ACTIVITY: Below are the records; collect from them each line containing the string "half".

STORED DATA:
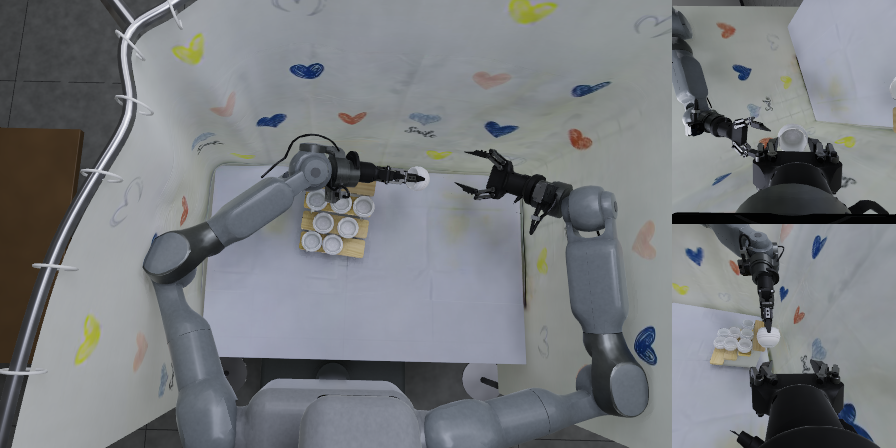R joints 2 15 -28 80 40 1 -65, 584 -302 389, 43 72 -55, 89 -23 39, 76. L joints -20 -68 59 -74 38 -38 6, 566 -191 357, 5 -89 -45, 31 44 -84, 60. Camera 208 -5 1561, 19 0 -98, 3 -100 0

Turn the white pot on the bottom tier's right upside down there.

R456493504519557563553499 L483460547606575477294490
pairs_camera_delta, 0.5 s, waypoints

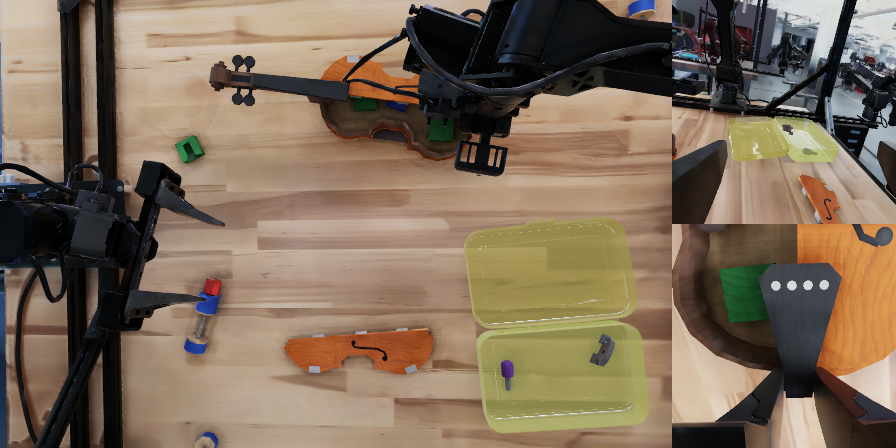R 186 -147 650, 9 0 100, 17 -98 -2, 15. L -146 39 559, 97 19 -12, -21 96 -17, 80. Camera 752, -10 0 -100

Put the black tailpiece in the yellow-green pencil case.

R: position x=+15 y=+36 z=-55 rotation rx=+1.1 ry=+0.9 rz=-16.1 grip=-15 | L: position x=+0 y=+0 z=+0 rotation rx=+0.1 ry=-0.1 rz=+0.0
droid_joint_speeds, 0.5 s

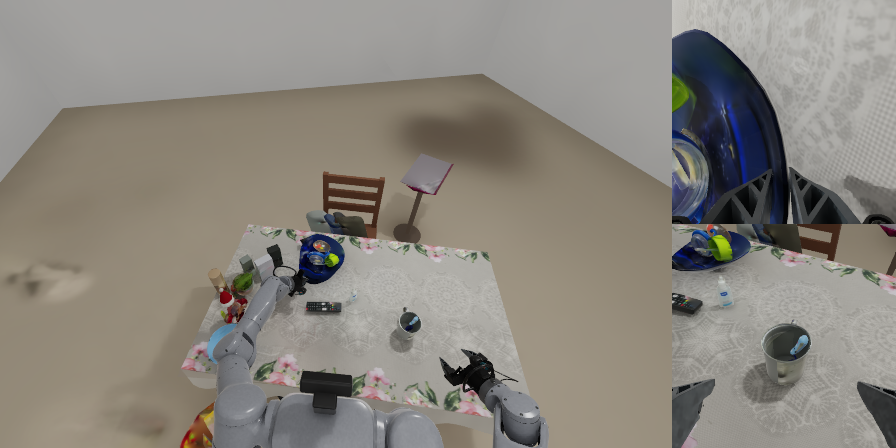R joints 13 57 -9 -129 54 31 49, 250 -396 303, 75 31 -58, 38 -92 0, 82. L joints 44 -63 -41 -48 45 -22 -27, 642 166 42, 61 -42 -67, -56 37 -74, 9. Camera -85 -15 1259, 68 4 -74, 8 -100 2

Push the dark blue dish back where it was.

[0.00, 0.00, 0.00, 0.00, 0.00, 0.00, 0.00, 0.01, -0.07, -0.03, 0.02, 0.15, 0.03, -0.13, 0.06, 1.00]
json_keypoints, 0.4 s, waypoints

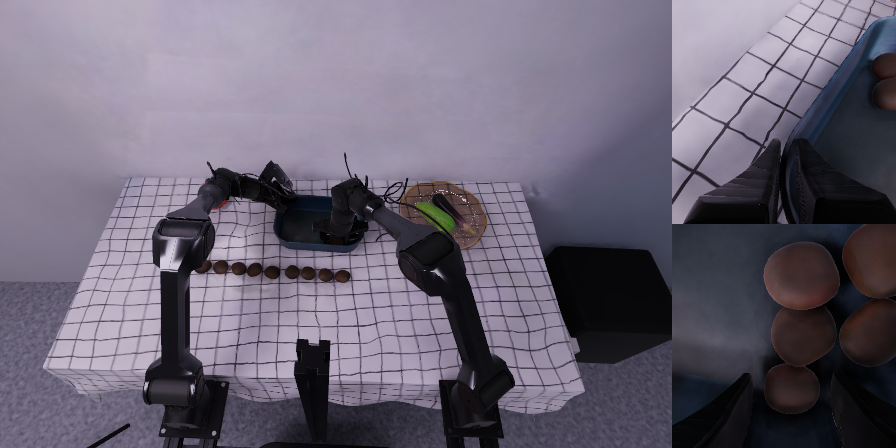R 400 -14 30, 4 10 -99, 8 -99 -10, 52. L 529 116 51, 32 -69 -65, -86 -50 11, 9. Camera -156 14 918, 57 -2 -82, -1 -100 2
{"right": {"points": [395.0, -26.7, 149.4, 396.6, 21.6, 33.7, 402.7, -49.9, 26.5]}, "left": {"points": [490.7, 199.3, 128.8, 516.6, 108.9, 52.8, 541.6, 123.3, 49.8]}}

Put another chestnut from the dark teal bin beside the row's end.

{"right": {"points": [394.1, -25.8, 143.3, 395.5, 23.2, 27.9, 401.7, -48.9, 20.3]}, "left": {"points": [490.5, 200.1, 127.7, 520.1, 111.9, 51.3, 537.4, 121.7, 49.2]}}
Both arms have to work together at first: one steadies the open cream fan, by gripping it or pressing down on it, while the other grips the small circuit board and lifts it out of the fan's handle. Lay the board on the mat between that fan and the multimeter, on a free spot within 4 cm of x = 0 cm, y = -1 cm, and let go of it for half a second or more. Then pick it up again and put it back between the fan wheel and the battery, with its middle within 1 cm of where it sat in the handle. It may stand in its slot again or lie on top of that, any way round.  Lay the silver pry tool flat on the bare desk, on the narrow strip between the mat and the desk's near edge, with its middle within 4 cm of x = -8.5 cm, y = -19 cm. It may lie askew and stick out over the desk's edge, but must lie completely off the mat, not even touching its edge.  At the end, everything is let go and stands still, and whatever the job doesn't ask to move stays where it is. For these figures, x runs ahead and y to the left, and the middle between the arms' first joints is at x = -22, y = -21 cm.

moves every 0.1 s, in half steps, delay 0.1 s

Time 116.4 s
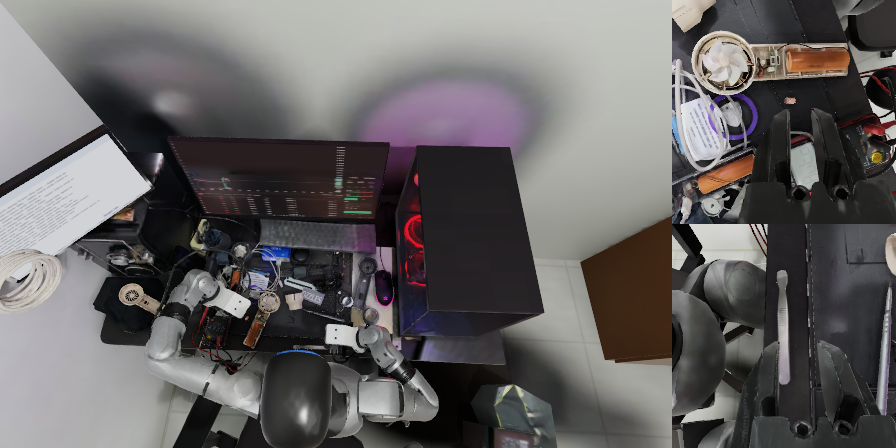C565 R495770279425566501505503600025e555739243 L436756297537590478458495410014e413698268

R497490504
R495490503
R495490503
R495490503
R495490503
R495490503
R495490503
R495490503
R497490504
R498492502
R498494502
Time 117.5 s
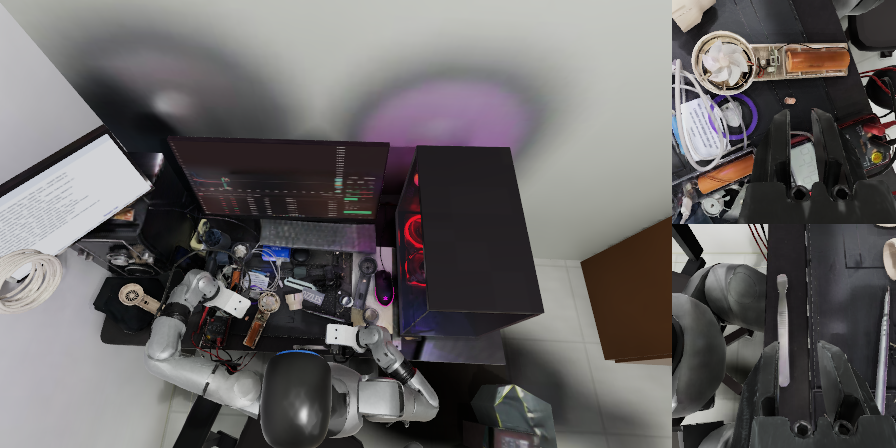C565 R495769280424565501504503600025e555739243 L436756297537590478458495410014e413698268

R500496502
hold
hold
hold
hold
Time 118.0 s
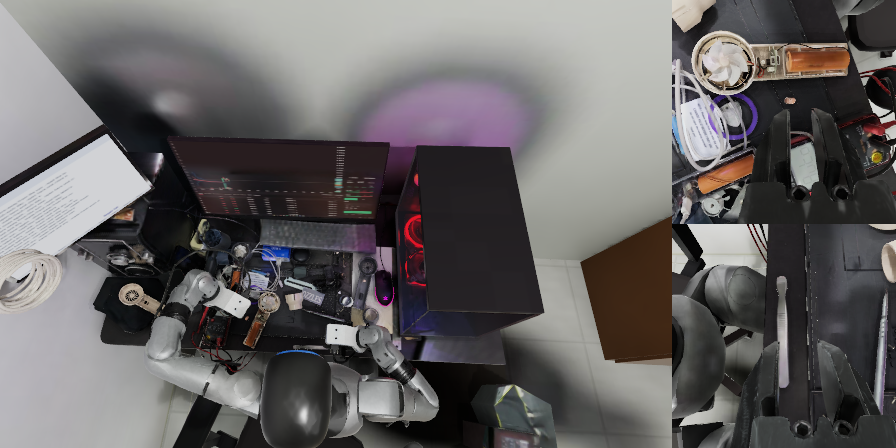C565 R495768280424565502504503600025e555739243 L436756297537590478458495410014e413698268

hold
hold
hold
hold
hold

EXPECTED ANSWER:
Both arms have to work together at first: one steadies the open cream fan, by gripping it or pressing down on it, while the other grips the small circuit board and lifts it out of the fan's handle. Lay the board on the mat between that fan and the multimeter, on a free spot within 4 cm of x = 0 cm, y = -1 cm, and let go of it for half a second or more. Then pick it up again and put it back between the fan wheel and the battery, with its middle within 1 cm of where it sat in the handle. It may stand in its slot again or lie on top of that, any way round.  Lay the silver pry tool flat on the bare desk, on the narrow strip between the mat and the desk's near edge, with its middle within 4 cm of x = -8.5 cm, y = -19 cm. It may lie askew and stick out over the desk's edge, but must lie completely off the mat, not even touching its edge.  At the end, everything is let go and stands still, and whatever the job doesn't ask to move stays where it is. For these figures, x runs ahead and y to the left, and the middle between the arms' first joints is at x = -22, y = -21 cm.
moves every 0.1 s, in half steps, delay 0.1 s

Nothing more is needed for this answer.